Annoncée par l'agence officielle de presse Chine nouvelle,
la décision prise par le Conseil d'Etat, l'équivalent du
gouvernement, accentue le contentieux autour de cette mesure
prise pour favoriser la réduction des émissions de gaz à effet
serre.
"La Chine espère que l'Europe agira à la lumière des
questions plus larges que sont la réponse au changement
climatique, le développement durable de l'aviation
internationale et les relations sino-européennes, en renforçant
la coopération et la coordination pour trouver une solution
appropriée acceptable par les deux parties", a déclaré à Chine
nouvelle un responsable de l'autorité chinoise de l'aviation
civile.
"De même, en fonction des développements, la partie chinoise
étudiera aussi la mise en oeuvre de mesures nécessaires pour
protéger les intérêts de la population et des entreprises
chinoises", a-t-il ajouté.
Depuis le 1er janvier, toutes les compagnies aériennes
desservant des aéroports de l'Union européenne sont soumises à
un système d'échange des quotas d'émission de gaz à effet de
serre.
Toute compagnie n'observant pas ces règles s'expose à une
taxe de 100 euros par tonne de carbone émise hors quotas
autorisés.

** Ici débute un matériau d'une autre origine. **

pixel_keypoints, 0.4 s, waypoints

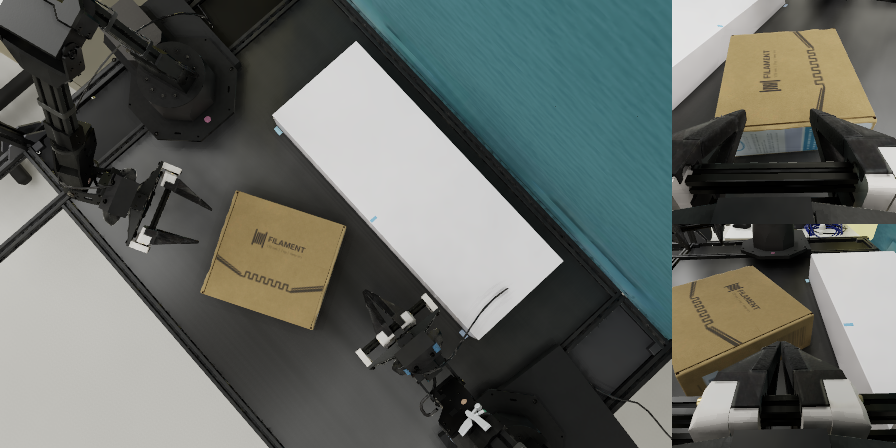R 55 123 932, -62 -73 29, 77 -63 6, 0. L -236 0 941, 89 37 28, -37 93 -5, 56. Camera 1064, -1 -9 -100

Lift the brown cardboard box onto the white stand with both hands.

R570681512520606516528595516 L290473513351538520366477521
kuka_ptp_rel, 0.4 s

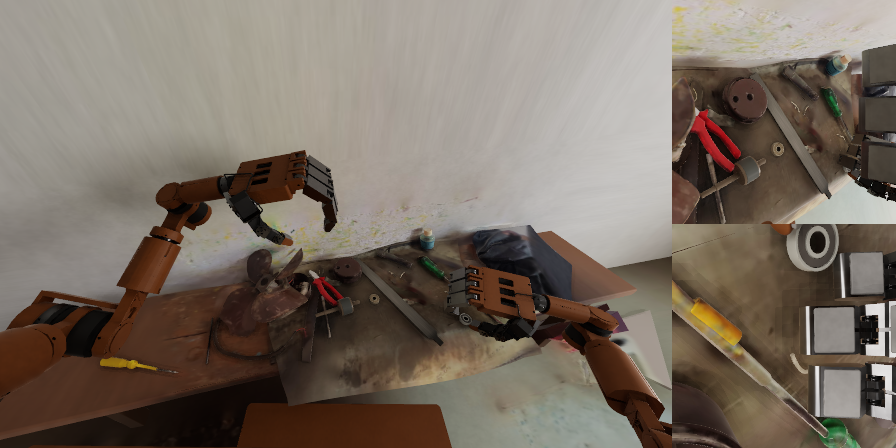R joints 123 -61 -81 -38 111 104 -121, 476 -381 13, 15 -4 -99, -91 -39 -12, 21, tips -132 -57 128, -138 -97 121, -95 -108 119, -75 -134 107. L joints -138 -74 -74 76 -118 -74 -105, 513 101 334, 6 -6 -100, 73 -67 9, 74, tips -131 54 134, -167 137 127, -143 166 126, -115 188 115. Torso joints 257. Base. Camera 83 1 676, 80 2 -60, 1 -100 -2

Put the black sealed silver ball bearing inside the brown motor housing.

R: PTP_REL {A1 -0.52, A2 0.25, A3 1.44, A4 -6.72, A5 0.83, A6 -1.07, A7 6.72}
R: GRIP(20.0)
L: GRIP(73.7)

L'UE peut aller jusqu'à l'interdire de desservir des
aéroports européens.
Le mois dernier, l'Association du transport aérien chinois
(CATA) avait annoncé que les compagnies chinoises ne
participeraient pas à ce système dit ETS (pour Emission Trading
Scheme) et qui, selon les estimations de la CATA, coûteraient
une centaine de millions d'euros aux compagnies chinoises dans
sa première année et plus du triple d'ici 2020. (voir
)
(Chris Buckley; Henri-Pierre André pour le service français)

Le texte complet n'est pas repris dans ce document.